Multiple models in Metal. How?

This is an absolute beginner question.
Background: I’m not really a game developer, but I’m trying to learn the basics of low-level 3D programming, because it’s a fun and interesting topic. I’ve picked Apple’s Metal as the graphics framework. I know about SceneKit and other higher level frameworks, but I’m intentionally trying to learn the low level bits. Unfortunately I’m way out of my depth, and there seems to be very little beginner-oriented Metal resources on the web.
By reading the Apple documentation and following the tutorials I could find, I’ve managed to implement a simple vertex shader and a fragment shader and draw an actual 3D model on the screen. Now I’m trying to draw a second a model, but I’m kind of stuck, because I’m not really sure what’s really the best way to go about it.
Do I…
Use a single vertex buffer and index buffer for all of my models, and tell the MTLRenderCommandEncoder the offsets when rendering the individual models?
Have a separate vertex buffer / index buffer for each model? Would such an approach scale?
Something else?
TL;DR: What is the recommended way to store the vertex data of multiple models in Metal (or any other 3D framework)?
There is no one recommended way. When you're working at such a low level as Metal, there are many possibilities, and the one you pick depends heavily on the situation and what performance characteristics you want/need to optimize for. If you're just playing around with intro projects, most of these decisions are irrelevant, because the performance issues won't bite until you scale up to a "real" project.

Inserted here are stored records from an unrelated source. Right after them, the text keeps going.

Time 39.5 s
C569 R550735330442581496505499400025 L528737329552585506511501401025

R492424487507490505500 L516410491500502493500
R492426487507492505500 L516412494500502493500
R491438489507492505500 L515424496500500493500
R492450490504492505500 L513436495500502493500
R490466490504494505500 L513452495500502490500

Typically, game engines use one buffer (or set of vertex/index buffers) per model, especially if each model requires different render states (e.g. shaders, bound textures). This means that when new models are introduced to the scene or old ones no longer needed, the requisite resources can be loaded into / removed from GPU memory (by way of creating / destroying MTL objects).

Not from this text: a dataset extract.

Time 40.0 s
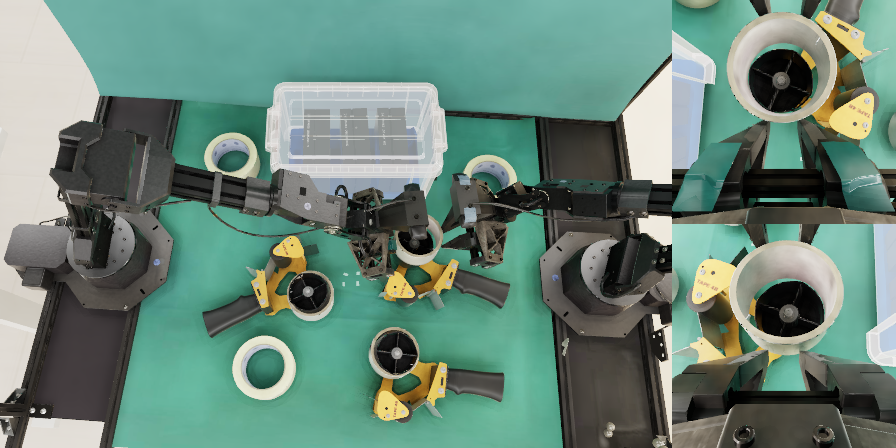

The main use case for doing multiple draws out of (different parts of) the same buffer is when you're mutating the buffer. For example, on frame n you're using the first 1KB of a buffer to draw with, while at the same time you're computing / streaming in new vertex data and writing it to the second 1KB of the buffer... then for frame n + 1 you switch which parts of the buffer are being used for what.
To add a bit to rickster's answer, I would encapsulate your model in a class that contains one buffer (or two, if you count the index buffer) per model, and pass an optional parameter with the number of instances of that model you want to create.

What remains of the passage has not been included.